- Italian film poster
- Directed by: Gianfranco Parolini
- Screenplay by: Renato Izzo; Gianfranco Parolini;
- Story by: Renato Izzo; Gianfranco Parolini;
- Produced by: Alberto Grimaldi
- Starring: Yul Brynner; Dean Reed; Ignazio Spalla; Sal Borgese; Gérard Herter; Franco Fantasia; Turam Quibo; Susan Scott; Gianni Rizzo;
- Cinematography: Sandro Mancori
- Edited by: Gianfranco Parolini
- Music by: Bruno Nicolai
- Production company: Produzioni Europee Associati
- Distributed by: Produzioni Europee Associati (Italy)
- Release date: 30 September 1970 (Italy);
- Country: Italy

= Adiós, Sabata =

1970 film directed by Gianfranco Parolini

Adiós, Sabata (Indio Black, sai che ti dico: Sei un gran figlio di..., lit. "Indio Black, you know what I'm going to tell you... You're a big son of a...") is a 1970 Italian Spaghetti Western film, directed by Gianfranco Parolini. It is the second film in The Sabata Trilogy by Parolini. Yul Brynner takes over the lead role from Lee Van Cleef, who stars in the first and third films.

==Plot==
Set in Mexico under the rule of Emperor Maximilian I, Sabata is hired by the guerrilla leader Señor Ocaño to steal a wagonload of gold from the Austrian army. However, when Sabata and his partners, Escudo and Ballantine, obtain the wagon, they find it is not full of gold but of sand, and that the gold was taken by Austrian Colonel Skimmel.
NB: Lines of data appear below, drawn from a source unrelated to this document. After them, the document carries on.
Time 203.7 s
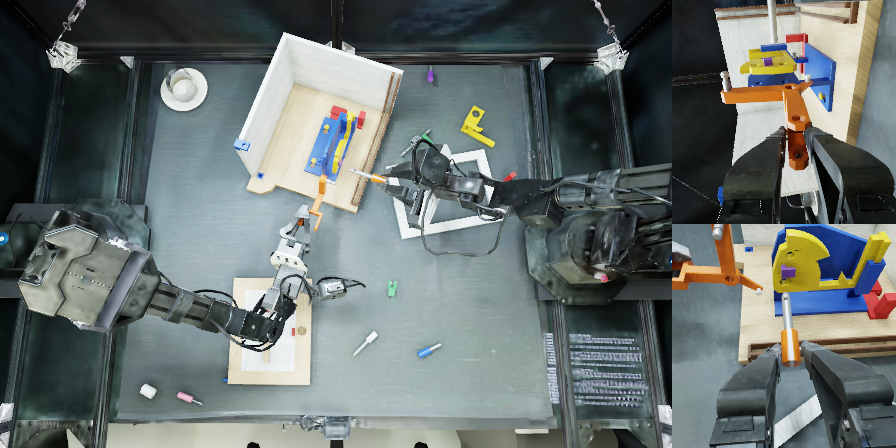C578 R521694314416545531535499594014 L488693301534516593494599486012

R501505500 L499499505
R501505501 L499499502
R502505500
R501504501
So, Sabata plans to steal back the gold.

==Release==
Adiós, Sabata was first released in 1970.

==Reception==
Tom Milne of the Monthly Film Bulletin reviewed a dubbed version of the film in 1973. Milne found that "the rather routine proceedings are enlivened from time to time by ingeniously macabre details like the model ship firing from all guns with which Skimmel executes informers, or the "flamenco of death" (spurs glittering ominously on drumming heels) with which Gitano announced the end of enemies of the revolution." Milne commented on "it is a pity that so much of the action is clogged up by that old stand-by of the Italian Western-extras falling off roofs in graceful death-falls. This time the supply of cannon-fodder destined for identical deaths is apparently inexhaustible."